If that judgment seemed a little suspect at first, the series went on to vindicate it. For it gave us a stunning portrait of Irish machine politics as a sport - played hard, played to win, but also, like any sport, played for its own sake. What Bertiedid very effectively was to show us how this game was played by a master. Even while the series was tending to indulge the rather hackneyed notion of Ahern as an enigma, it was actually dismantling the supposed mystery. It showed Ahern to be something quite simple and easily understood - a player.

The politician who emerged within it was someone with all the well-honed skills, all the self-absorption, all the ruthlessness and all the fixated obsessions of a top-class sportsman. There was even a sense in the interviews with Ahern himself of the sportsman's resignation to ultimate failure. So what, his expression seemed to say, if you fade and fall towards the end, so long as you have been at the top and have three electoral gold medals in your cabinet? In this pursuit, Fianna Fáil was a vehicle, not a destination.

It was telling that the mafia's most violent expression of ruthlessness was saved, not for a war on external enemies, but for a war on Fianna Fáil itself. It was in the takeover of Dublin Central by Bertie's boys that the machine "stepped maybe not on their toes [but] on their f*****g heads".

The machine recognises two kinds of people - those who are with us and those who are against us. In that simple fact lies the essence of the crony culture that surrounded Ahern. There was, in the documentary, an extraordinary lack of self-consciousness about the notion of politics as a network of exchanges in which money serves, not necessarily to buy favours directly, but as a token of being "in".

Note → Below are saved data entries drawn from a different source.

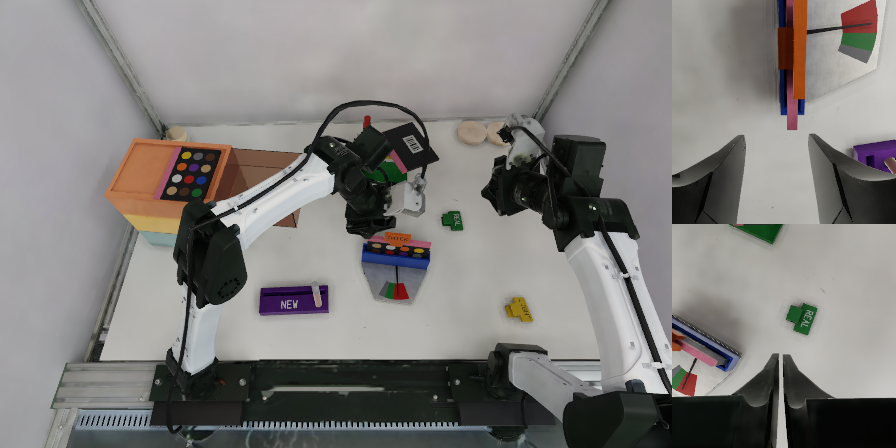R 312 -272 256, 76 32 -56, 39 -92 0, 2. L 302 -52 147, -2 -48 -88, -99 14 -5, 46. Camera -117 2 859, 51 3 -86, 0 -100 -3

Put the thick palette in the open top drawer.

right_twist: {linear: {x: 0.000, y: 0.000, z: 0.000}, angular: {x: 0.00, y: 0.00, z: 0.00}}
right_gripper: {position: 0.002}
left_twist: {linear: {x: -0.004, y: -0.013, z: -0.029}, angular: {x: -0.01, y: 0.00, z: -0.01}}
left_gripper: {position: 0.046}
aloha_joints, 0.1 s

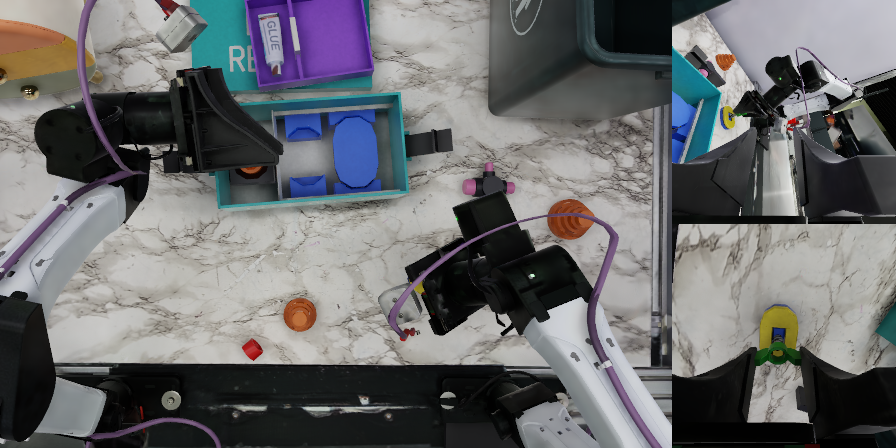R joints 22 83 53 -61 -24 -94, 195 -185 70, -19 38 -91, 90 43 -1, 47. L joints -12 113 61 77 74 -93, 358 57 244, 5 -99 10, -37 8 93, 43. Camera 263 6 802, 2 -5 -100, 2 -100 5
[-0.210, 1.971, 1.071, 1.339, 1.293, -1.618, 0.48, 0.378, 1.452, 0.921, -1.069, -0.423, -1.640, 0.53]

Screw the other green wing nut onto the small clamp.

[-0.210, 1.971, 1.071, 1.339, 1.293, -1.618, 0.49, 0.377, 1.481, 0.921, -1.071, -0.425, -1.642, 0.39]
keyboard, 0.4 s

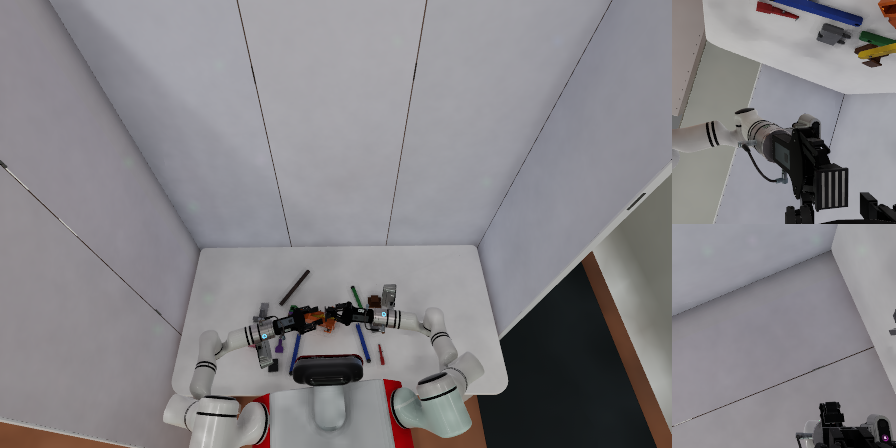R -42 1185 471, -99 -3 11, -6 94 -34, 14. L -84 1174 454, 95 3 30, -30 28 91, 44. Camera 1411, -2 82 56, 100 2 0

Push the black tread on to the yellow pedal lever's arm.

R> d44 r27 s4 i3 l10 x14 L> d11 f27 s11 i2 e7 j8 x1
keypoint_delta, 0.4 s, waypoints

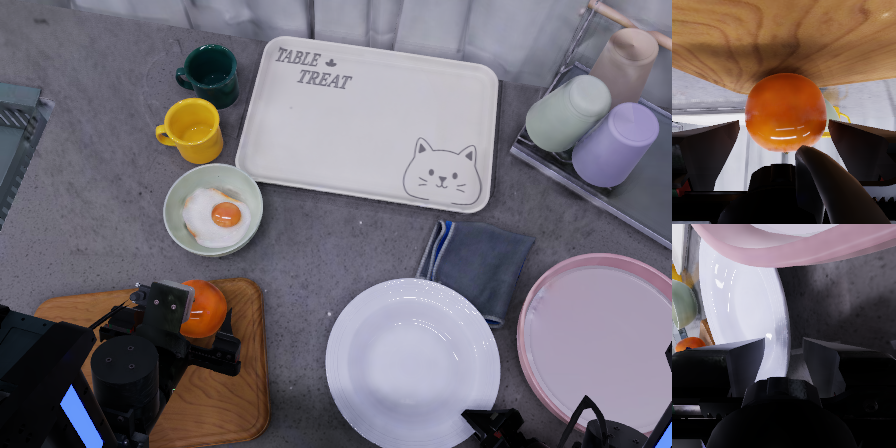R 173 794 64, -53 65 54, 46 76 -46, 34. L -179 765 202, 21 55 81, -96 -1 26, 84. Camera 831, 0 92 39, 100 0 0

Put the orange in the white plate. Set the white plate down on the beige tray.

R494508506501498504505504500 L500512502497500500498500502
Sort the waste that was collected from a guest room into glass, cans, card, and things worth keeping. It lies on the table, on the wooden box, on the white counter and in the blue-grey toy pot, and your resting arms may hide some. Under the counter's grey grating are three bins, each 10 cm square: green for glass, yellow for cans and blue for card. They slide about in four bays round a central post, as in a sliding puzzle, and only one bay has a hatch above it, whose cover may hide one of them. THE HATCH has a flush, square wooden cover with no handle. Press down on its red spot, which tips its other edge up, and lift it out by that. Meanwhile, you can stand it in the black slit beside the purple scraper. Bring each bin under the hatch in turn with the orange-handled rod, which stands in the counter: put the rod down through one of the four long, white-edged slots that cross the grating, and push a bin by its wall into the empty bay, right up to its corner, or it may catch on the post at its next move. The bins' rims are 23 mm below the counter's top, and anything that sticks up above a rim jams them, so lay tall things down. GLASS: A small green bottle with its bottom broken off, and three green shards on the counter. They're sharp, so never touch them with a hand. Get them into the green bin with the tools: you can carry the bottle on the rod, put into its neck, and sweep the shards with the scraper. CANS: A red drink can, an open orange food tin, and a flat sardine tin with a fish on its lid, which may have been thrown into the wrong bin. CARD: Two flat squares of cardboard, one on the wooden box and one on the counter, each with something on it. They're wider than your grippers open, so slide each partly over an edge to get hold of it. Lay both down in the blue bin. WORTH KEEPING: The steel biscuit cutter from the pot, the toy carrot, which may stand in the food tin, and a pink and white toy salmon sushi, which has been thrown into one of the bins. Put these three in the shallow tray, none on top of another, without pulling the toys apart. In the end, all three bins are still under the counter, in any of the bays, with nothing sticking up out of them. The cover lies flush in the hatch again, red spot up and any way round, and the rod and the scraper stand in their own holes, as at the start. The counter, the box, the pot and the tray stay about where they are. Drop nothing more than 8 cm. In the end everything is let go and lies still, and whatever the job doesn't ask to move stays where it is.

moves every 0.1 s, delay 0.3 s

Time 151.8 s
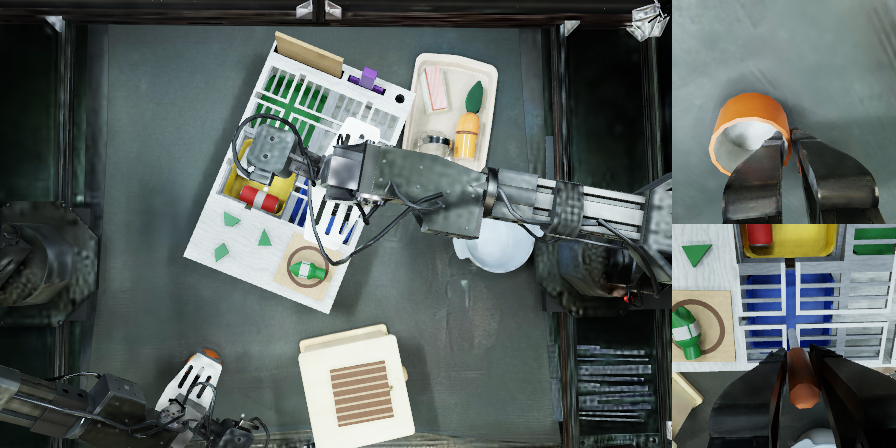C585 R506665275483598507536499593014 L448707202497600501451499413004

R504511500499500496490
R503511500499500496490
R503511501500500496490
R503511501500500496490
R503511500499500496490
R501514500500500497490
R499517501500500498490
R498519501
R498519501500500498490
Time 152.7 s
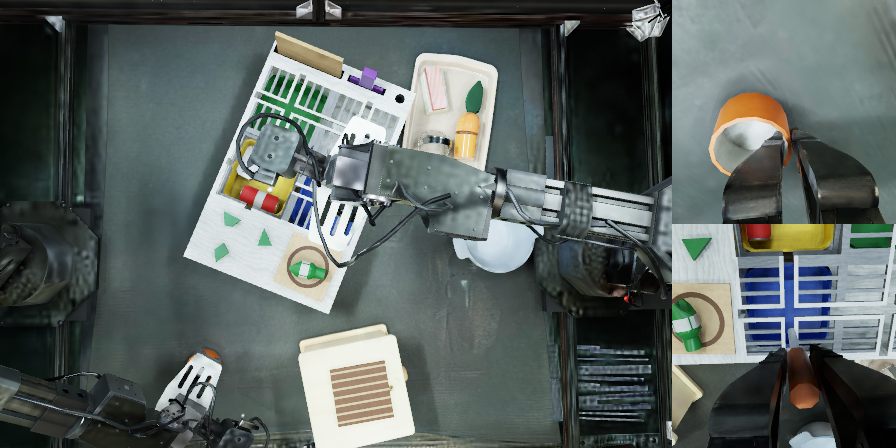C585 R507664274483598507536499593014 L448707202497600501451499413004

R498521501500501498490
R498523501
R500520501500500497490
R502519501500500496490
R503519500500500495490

Barry English, who contributed to the first dig-out even though he barely knew Ahern, explained this with disarming frankness: "I work in the construction industry and my clients are developers and the like and I don't think it does me any harm to be known as a friend of Bertie Ahern's." On the other side of this exchange, Ahern's expression of gratitude to English was equally telling: "He said 'Thanks very much and I'll sort you out.' "

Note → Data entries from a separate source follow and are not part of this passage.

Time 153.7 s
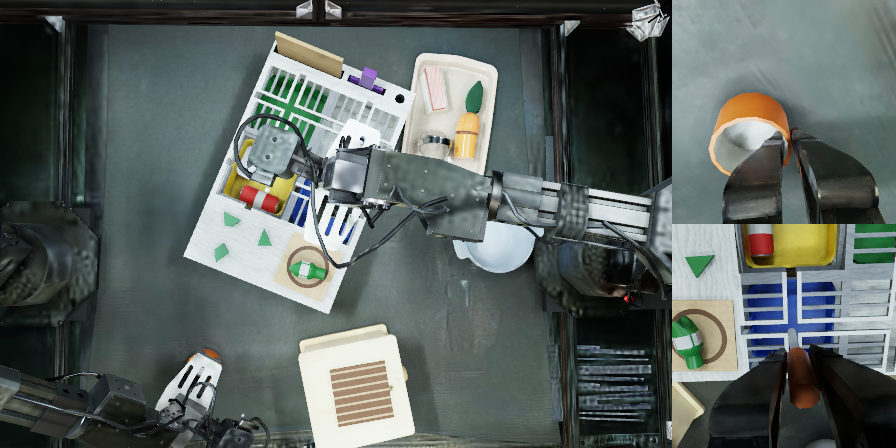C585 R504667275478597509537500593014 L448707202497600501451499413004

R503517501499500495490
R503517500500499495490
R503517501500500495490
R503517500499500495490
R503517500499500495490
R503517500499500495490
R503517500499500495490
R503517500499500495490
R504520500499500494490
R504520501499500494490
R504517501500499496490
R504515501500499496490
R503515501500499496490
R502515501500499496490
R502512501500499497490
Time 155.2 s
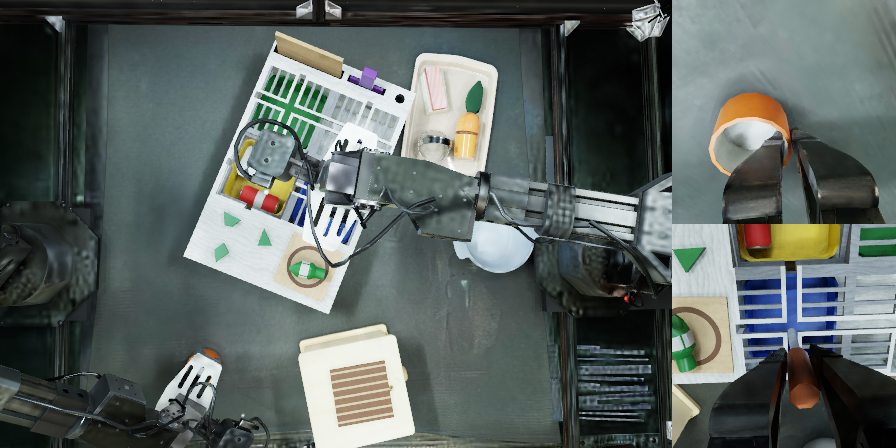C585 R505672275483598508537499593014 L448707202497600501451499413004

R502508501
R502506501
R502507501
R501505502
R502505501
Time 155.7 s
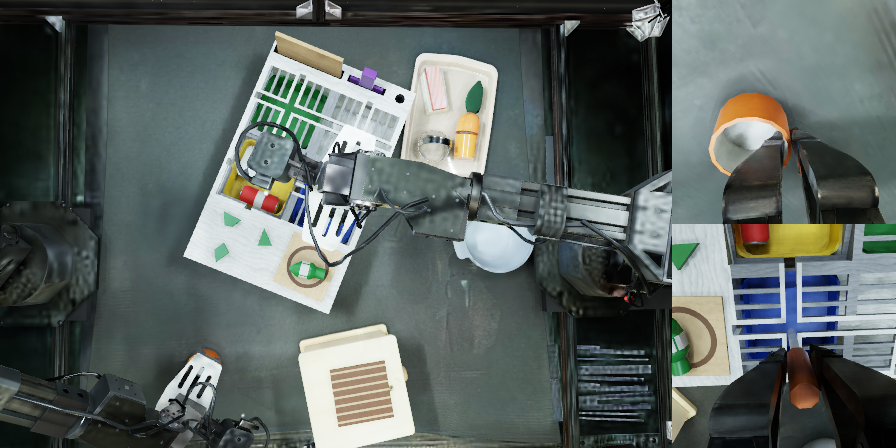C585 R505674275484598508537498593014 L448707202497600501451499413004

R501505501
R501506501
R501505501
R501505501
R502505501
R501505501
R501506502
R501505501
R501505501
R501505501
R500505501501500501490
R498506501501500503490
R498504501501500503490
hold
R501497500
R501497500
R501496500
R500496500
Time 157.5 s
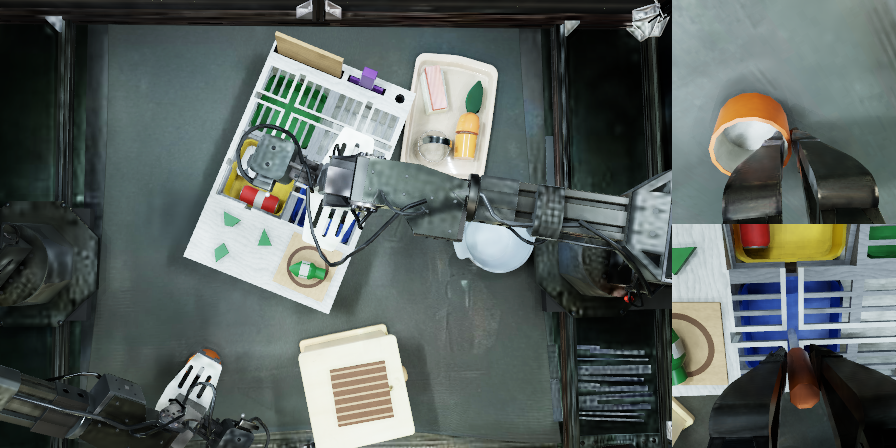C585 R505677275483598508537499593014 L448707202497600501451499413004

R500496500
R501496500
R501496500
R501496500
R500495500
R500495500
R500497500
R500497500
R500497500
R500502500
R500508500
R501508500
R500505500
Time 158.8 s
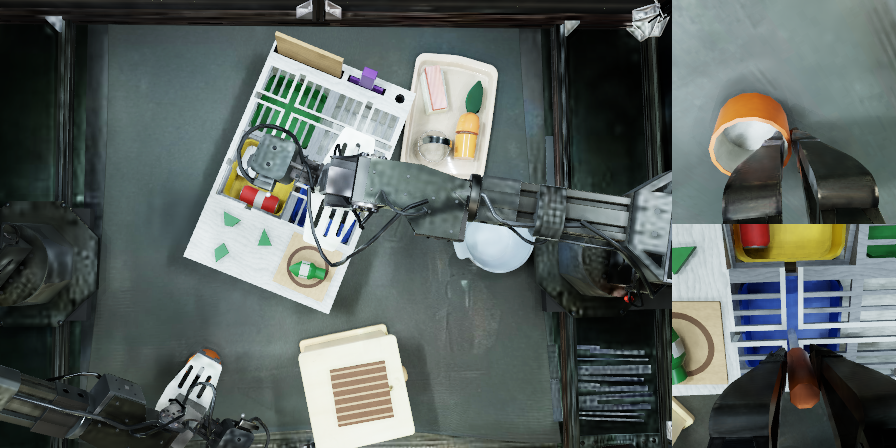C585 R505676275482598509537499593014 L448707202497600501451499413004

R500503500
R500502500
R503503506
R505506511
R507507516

There has been criticism that the programmes dwelt too much on this world in which, as Des Richardson put it in another unselfconsciously illuminating remark, "If I wanted to raise £100,000 for Bertie Ahern, I could have done that in one week." But the concentration on the minutiae of the money was justified, not just by the clarity with which the transactions were laid out, but by Carson's ability to use them as a way in to the mentality of the machine.

For, just as the machine recognises only friends and enemies, it categorises events solely by their utility or otherwise. Thus, in last night's programme, Ahern dismissed the Philip Sheedy affair, which created the largest judicial crisis in the history of the State, as "nothing". Its only significance, in his view, was as a political annoyance. Thus, too, his insistence in last night's programme that he did "absolutely nothing wrong". This might seem to contradict his admission elsewhere in the series that "As a principle, I was probably wrong to take the money from anyone."

He went on to say that he wouldn't have taken the money - if he had known how much grief it was going to cause him. The issue of principle was insignificant compared to the practical consequences. The offence, in sporting terms, was not so much kicking an opponent but doing it in front of the referee and getting caught. When he openly boasted last night, for instance, about his ability to obfuscate and avoid questions, he had a player's simple glee in the perfection of a useful skill. Ahern's mastery of the game made him a complete master of the art of winning power and holding on to it.

The sadness that hung over the end of the series last night is that he was never able to be anything else except a player. The film helped us to understand, much more profoundly than ever before, why he so desperately wanted his monument to be a big, shiny sports stadium.